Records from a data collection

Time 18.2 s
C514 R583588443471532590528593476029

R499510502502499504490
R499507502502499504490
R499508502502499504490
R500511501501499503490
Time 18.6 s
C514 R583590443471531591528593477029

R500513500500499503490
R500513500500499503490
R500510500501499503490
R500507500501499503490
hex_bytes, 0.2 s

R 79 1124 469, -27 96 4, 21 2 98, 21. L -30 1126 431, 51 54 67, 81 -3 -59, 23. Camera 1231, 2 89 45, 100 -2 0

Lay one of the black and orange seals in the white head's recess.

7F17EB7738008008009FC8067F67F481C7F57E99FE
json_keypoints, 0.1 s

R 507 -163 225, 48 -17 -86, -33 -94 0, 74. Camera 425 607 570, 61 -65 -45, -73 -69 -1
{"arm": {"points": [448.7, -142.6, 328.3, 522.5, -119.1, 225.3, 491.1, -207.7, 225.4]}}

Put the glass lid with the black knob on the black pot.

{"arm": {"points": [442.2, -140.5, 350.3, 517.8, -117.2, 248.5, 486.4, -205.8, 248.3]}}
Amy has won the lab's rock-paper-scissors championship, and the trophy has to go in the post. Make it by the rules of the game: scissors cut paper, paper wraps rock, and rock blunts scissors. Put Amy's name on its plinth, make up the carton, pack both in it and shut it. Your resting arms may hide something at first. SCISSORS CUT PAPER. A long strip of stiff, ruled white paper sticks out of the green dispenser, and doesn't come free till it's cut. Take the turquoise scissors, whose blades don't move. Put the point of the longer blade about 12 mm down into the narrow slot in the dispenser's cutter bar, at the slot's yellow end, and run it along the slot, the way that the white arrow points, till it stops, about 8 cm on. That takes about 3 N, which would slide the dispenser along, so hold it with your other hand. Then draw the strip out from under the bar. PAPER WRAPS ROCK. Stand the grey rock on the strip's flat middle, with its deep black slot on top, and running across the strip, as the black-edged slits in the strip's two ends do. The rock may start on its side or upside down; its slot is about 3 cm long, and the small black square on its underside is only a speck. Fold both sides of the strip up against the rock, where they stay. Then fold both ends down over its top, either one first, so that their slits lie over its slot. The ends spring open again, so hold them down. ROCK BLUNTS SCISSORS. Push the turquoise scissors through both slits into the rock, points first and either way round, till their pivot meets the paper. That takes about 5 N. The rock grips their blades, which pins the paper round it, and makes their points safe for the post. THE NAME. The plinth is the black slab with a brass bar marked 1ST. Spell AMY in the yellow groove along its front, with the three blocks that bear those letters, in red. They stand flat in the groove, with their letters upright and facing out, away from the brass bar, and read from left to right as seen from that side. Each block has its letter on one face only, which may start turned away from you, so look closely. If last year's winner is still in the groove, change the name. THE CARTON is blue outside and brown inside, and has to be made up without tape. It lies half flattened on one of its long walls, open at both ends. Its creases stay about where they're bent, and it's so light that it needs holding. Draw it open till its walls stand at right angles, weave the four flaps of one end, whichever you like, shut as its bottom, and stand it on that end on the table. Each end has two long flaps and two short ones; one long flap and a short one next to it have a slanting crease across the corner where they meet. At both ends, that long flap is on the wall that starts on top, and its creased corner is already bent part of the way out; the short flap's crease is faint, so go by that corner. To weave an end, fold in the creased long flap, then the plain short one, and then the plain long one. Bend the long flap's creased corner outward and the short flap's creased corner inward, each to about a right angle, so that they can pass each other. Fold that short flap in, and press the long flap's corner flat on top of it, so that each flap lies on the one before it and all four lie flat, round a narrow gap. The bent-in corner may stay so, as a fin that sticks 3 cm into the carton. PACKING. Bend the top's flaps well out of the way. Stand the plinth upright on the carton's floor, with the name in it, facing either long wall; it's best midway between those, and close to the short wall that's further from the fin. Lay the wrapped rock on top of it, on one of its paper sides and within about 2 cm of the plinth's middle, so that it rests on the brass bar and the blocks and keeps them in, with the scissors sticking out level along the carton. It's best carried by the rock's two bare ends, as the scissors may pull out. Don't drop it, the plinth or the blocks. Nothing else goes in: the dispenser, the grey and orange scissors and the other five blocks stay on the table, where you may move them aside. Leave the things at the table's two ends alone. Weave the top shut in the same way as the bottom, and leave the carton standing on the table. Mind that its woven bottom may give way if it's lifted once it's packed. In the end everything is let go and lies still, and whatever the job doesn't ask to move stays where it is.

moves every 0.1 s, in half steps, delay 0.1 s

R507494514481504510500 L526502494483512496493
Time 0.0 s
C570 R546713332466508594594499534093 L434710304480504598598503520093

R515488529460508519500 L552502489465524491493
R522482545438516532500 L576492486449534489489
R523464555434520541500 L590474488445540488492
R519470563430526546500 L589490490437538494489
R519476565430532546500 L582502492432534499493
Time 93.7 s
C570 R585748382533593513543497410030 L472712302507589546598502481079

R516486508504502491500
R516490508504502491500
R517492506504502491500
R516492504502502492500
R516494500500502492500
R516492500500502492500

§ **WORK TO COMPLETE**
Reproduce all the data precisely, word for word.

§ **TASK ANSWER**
Time 18.2 s
C514 R583588443471532590528593476029

R499510502502499504490
R499507502502499504490
R499508502502499504490
R500511501501499503490
Time 18.6 s
C514 R583590443471531591528593477029

R500513500500499503490
R500513500500499503490
R500510500501499503490
R500507500501499503490
hex_bytes, 0.2 s

R 79 1124 469, -27 96 4, 21 2 98, 21. L -30 1126 431, 51 54 67, 81 -3 -59, 23. Camera 1231, 2 89 45, 100 -2 0

Lay one of the black and orange seals in the white head's recess.

7F17EB7738008008009FC8067F67F481C7F57E99FE
json_keypoints, 0.1 s

R 507 -163 225, 48 -17 -86, -33 -94 0, 74. Camera 425 607 570, 61 -65 -45, -73 -69 -1
{"arm": {"points": [448.7, -142.6, 328.3, 522.5, -119.1, 225.3, 491.1, -207.7, 225.4]}}

Put the glass lid with the black knob on the black pot.

{"arm": {"points": [442.2, -140.5, 350.3, 517.8, -117.2, 248.5, 486.4, -205.8, 248.3]}}
Amy has won the lab's rock-paper-scissors championship, and the trophy has to go in the post. Make it by the rules of the game: scissors cut paper, paper wraps rock, and rock blunts scissors. Put Amy's name on its plinth, make up the carton, pack both in it and shut it. Your resting arms may hide something at first. SCISSORS CUT PAPER. A long strip of stiff, ruled white paper sticks out of the green dispenser, and doesn't come free till it's cut. Take the turquoise scissors, whose blades don't move. Put the point of the longer blade about 12 mm down into the narrow slot in the dispenser's cutter bar, at the slot's yellow end, and run it along the slot, the way that the white arrow points, till it stops, about 8 cm on. That takes about 3 N, which would slide the dispenser along, so hold it with your other hand. Then draw the strip out from under the bar. PAPER WRAPS ROCK. Stand the grey rock on the strip's flat middle, with its deep black slot on top, and running across the strip, as the black-edged slits in the strip's two ends do. The rock may start on its side or upside down; its slot is about 3 cm long, and the small black square on its underside is only a speck. Fold both sides of the strip up against the rock, where they stay. Then fold both ends down over its top, either one first, so that their slits lie over its slot. The ends spring open again, so hold them down. ROCK BLUNTS SCISSORS. Push the turquoise scissors through both slits into the rock, points first and either way round, till their pivot meets the paper. That takes about 5 N. The rock grips their blades, which pins the paper round it, and makes their points safe for the post. THE NAME. The plinth is the black slab with a brass bar marked 1ST. Spell AMY in the yellow groove along its front, with the three blocks that bear those letters, in red. They stand flat in the groove, with their letters upright and facing out, away from the brass bar, and read from left to right as seen from that side. Each block has its letter on one face only, which may start turned away from you, so look closely. If last year's winner is still in the groove, change the name. THE CARTON is blue outside and brown inside, and has to be made up without tape. It lies half flattened on one of its long walls, open at both ends. Its creases stay about where they're bent, and it's so light that it needs holding. Draw it open till its walls stand at right angles, weave the four flaps of one end, whichever you like, shut as its bottom, and stand it on that end on the table. Each end has two long flaps and two short ones; one long flap and a short one next to it have a slanting crease across the corner where they meet. At both ends, that long flap is on the wall that starts on top, and its creased corner is already bent part of the way out; the short flap's crease is faint, so go by that corner. To weave an end, fold in the creased long flap, then the plain short one, and then the plain long one. Bend the long flap's creased corner outward and the short flap's creased corner inward, each to about a right angle, so that they can pass each other. Fold that short flap in, and press the long flap's corner flat on top of it, so that each flap lies on the one before it and all four lie flat, round a narrow gap. The bent-in corner may stay so, as a fin that sticks 3 cm into the carton. PACKING. Bend the top's flaps well out of the way. Stand the plinth upright on the carton's floor, with the name in it, facing either long wall; it's best midway between those, and close to the short wall that's further from the fin. Lay the wrapped rock on top of it, on one of its paper sides and within about 2 cm of the plinth's middle, so that it rests on the brass bar and the blocks and keeps them in, with the scissors sticking out level along the carton. It's best carried by the rock's two bare ends, as the scissors may pull out. Don't drop it, the plinth or the blocks. Nothing else goes in: the dispenser, the grey and orange scissors and the other five blocks stay on the table, where you may move them aside. Leave the things at the table's two ends alone. Weave the top shut in the same way as the bottom, and leave the carton standing on the table. Mind that its woven bottom may give way if it's lifted once it's packed. In the end everything is let go and lies still, and whatever the job doesn't ask to move stays where it is.

moves every 0.1 s, in half steps, delay 0.1 s

R507494514481504510500 L526502494483512496493
Time 0.0 s
C570 R546713332466508594594499534093 L434710304480504598598503520093

R515488529460508519500 L552502489465524491493
R522482545438516532500 L576492486449534489489
R523464555434520541500 L590474488445540488492
R519470563430526546500 L589490490437538494489
R519476565430532546500 L582502492432534499493
Time 93.7 s
C570 R585748382533593513543497410030 L472712302507589546598502481079

R516486508504502491500
R516490508504502491500
R517492506504502491500
R516492504502502492500
R516494500500502492500
R516492500500502492500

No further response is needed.